P — Usted siempre ha creido en el amor...
JM — El amor puro, la hospitalidad amable, la confianza histórica, la familia honrada. Gran salvación. Las cuestiones políticas no alcanzan a hacer rudo el carácter afable de la tierra. No se puede ser mezquino, ni egoísta, ni brusco bajo un cielo tan hermoso. Se examina al extranjero, se le pregunta, se le duda tal vez, pero no se le odia.
Si es hombre de salón, no tardará en llevar del brazo a una mujer bella y afable; si es hombre de labor, no tardará en haber tierra de lujosísimos productos; todo es nuevo, todo es explotable. Al hombre trabajador, al inteligente, al bueno, la tierra le brinda vida, antes que él, menesteroso, de ella la demande. ¡Mi tierra americana, tan maltratada y tan hermosa! ¡Tan desconocida, tan amable, tan buena!
P — UD no deja de escribir, de pensar, aprender como un niño con cuadernos nuevos. ¿Qué significan los libros para José Martí?
JM — Saber leer es saber andar. Saber escribir es saber, ascender.
Pies, brazos, alas, todo esto ponen al hombre esos primeros humildísimos libros de la escuela. Siémbrense química y agricultura, y se cosecharán grandeza y riqueza. Una escuela es una fragua de espíritu; ¡ay de los pueblos sin escuela!, ¡ay de los espíritus sin temple. Cada libro nuevo, es piedra nueva en el altar de nuestra raza.
P — ¿Una apreciación final sobre América?

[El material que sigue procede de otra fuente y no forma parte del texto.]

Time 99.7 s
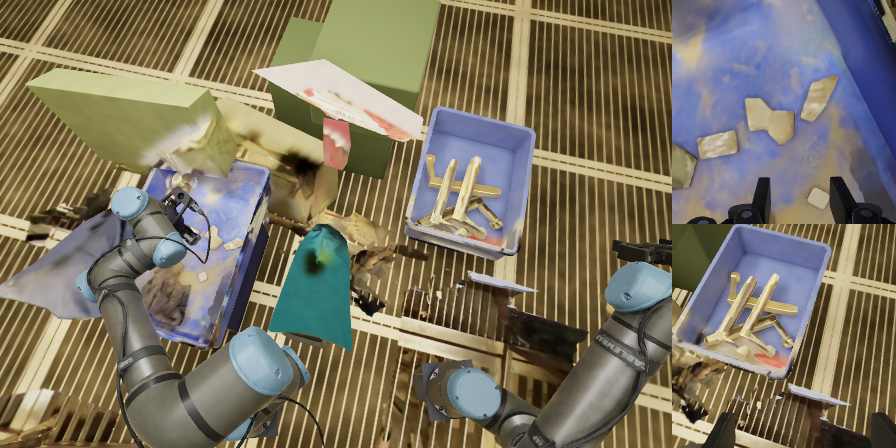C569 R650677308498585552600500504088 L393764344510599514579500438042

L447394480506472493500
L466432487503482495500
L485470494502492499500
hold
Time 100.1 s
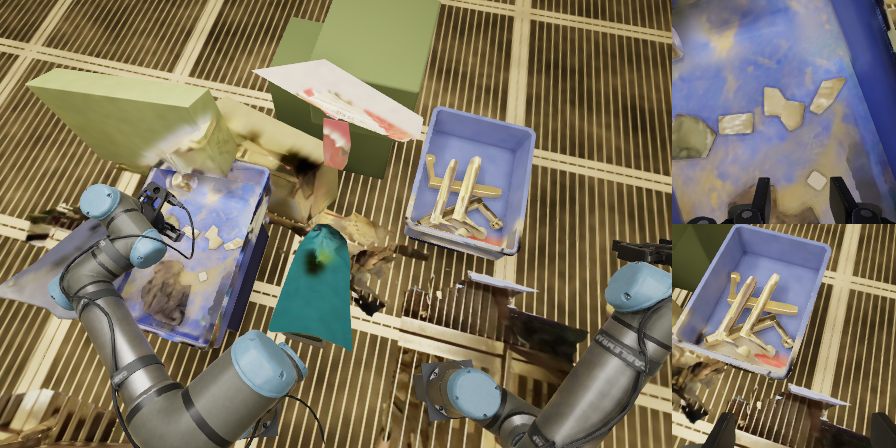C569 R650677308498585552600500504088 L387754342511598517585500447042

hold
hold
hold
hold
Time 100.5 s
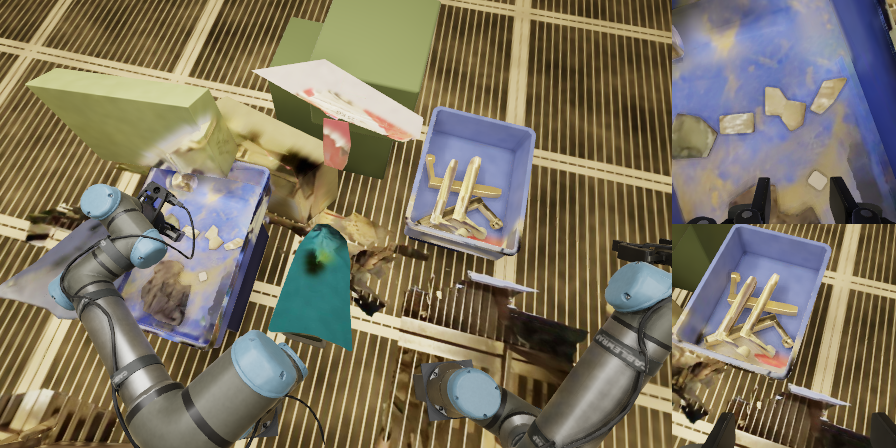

JM — Tenemos más elementos naturales, en estas nuestras tierras desde donde corre el Bravo fiero hasta donde acaba el digno Chile, que en tierra alguna del Universo; pero tenernos menos elementos civilizadores, porque somos mucho más jóvenes en historia, no contamos seculares precedentes y hemos sido, nosotros los latinoamericanos, menos afortunados en educación que pueblo alguno; tristes memorias históricas -secretos de muchas desdichas- que no es el caso traer a la luz...
P — ¿Y de Europa?
JM — Europa busca los productos de nuestro suelo, que dan brillo a sus plazas numerosas.
P — ¿Vd. ha escrito en más de una oportunidad que ama la polémica y la tribuna?

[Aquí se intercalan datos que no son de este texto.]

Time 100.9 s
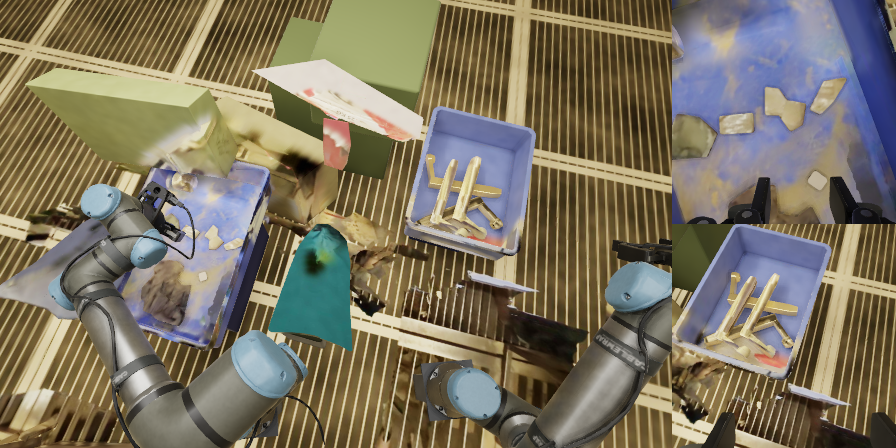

JM — Amo la tribuna, la amo ardientemente, no como expresión presuntuosa de una locuacidad inútil, sino como una especie de apostolado, tenaz, humilde y amoroso, donde la cantidad de canas que coronan la cabeza no es la medida de la cantidad de amor que mueve el corazón (...) Estoy orgulloso, ciertamente, de mi amor a los hombres, de mi apasionado afecto a todas estas tierras, preparadas a común destino por iguales y cruentos dolores.
P — Sé que no le gustan las lisonjas, en más de oportunidad ha afirmado que toda la gloria del mundo cabe en un grano de maíz. UD que ha dicho que ve al periodista como un soldado ¿qué opina de la prensa?
JM — La prensa no puede ser, en estos tiempos de creación, mero vehículo de noticias, ni mera sierva de intereses, ni mero desahogo de la exuberante y hojosa imaginación. La prensa es Vinci y Angelo, creadora del nuevo templo magno e invisible, del que es el hombre puro y trabajador el bravo sacerdote. Aquí hierven, junto con los modernos problemas humanos, los problemas concretos de América, y ambiciones que alarman y grandezas reales que deslumbran.